Another Deadly Attack Rocks Yemen
A deadly militant attack at Yemen’s Defense Ministry killed 52 people and left 116 wounded.
According to media reports, a suicide bomber and gunmen wearing army uniforms attacked Yemen’s defense ministry on Thursday.
Then gunmen opened fire on soldiers, foreign medical staff, doctors and nurses working at a hospital inside.
Who Is Responsible For The Attack?
Yemeni authorites said the attack is linked to al Qaeda-linked militants who have repeatedly attacked government officials.
Reports say the staff were arriving for work when the suicide bomber attacked the Ministry building.
Security forces gained control of the Ministry’s compound after killing most of the militants.
US Deplores The Attack
The US has expressed deep condemnation on the attack against the Yemeni Ministry of Defense.
In a press statement in Washington DC, Deputy Department Spokesperson Marie Harf said the United States condemns the terrorist attack against the Yemeni Ministry of Defense, which resulted in the senseless killing and wounding of dozens.
“We extend our sincere condolences to the families of the victims.” – Ms. Harf
She said the US stands with Yemen against the violence and remains firmly committed to supporting the Yemeni people as they seek to conclude the National Dialogue and move forward peacefully with Yemen’s historic democratic transition.
Concerns About Yemen Increasing
Yemen is increasingly a source of concern for the United States and other Western countries, as the mixing of civil discontent and regional actors makes it vulnerable to terror groups such as al Qaeda in the Arabian Peninsula (AQAP) and the Shi’ite Houthi rebels.
In addition to fighting an ongoing civil war with the secessionist Houthis, the country has become a breeding ground for AQAP.
AQAP has been behind attacks on Yemeni soil and has used the country as a launching pad for terror attacks elsewhere.
In addition to the terror threat and domestic instability, Yemen faces poverty and severe oil and water shortages.

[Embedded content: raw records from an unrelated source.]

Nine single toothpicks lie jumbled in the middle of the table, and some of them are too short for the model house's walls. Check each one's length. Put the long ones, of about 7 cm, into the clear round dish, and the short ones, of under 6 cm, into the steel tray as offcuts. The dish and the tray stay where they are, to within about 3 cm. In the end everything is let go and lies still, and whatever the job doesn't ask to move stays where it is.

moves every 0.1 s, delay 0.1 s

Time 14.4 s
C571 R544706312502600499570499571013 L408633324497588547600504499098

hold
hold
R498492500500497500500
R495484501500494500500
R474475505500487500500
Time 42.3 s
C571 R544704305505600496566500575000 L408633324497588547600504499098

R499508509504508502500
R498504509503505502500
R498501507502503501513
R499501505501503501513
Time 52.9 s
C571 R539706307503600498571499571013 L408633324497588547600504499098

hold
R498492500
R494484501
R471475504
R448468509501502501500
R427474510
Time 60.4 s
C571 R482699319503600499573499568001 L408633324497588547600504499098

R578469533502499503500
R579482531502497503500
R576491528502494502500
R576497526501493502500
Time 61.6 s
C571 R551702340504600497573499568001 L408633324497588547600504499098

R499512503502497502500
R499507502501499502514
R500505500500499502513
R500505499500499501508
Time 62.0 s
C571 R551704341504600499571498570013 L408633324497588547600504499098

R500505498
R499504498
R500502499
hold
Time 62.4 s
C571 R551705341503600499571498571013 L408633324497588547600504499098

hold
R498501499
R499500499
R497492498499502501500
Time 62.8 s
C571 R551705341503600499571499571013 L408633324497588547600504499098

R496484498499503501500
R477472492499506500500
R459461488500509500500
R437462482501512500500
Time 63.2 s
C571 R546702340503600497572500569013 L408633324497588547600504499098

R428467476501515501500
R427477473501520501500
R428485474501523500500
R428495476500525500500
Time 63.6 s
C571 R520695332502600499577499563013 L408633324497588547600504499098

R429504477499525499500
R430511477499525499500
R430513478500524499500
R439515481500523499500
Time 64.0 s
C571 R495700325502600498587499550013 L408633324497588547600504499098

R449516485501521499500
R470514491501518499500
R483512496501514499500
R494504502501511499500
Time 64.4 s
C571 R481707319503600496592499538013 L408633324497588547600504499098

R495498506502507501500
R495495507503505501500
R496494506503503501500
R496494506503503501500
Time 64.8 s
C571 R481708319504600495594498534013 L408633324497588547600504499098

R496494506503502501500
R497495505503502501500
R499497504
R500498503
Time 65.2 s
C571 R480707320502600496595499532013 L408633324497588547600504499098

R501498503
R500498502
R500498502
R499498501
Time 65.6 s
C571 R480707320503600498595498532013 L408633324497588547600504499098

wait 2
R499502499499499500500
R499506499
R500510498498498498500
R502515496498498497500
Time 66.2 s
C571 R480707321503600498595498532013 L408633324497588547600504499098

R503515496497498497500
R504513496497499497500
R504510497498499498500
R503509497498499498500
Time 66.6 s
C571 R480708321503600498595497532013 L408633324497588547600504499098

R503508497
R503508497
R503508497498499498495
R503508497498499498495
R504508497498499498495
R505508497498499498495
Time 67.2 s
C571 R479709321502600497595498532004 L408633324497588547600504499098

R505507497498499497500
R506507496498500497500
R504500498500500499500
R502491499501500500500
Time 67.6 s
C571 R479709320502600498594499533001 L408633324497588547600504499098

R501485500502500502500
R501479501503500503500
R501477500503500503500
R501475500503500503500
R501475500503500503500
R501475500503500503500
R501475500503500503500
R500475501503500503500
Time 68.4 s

In February 2012, Yemen’s new President Abbed Rabbo Mansour al-Hadi took his oath of office in parliament, formally removing Ali Abdullah Saleh from power after 33 years.
Vice President Abed Rabbo Mansour Hadi ran in the uncontested race, a deal brokered by the Gulf Cooperation Council to neutralize the conflict engulfing the country.
It is estimated that the recent political turmoil in Yemen, part of a wave of protests across the Middle East and North Africa calling for social, economic and democratic reforms, has led to more than 82 deaths and hundreds of injuries.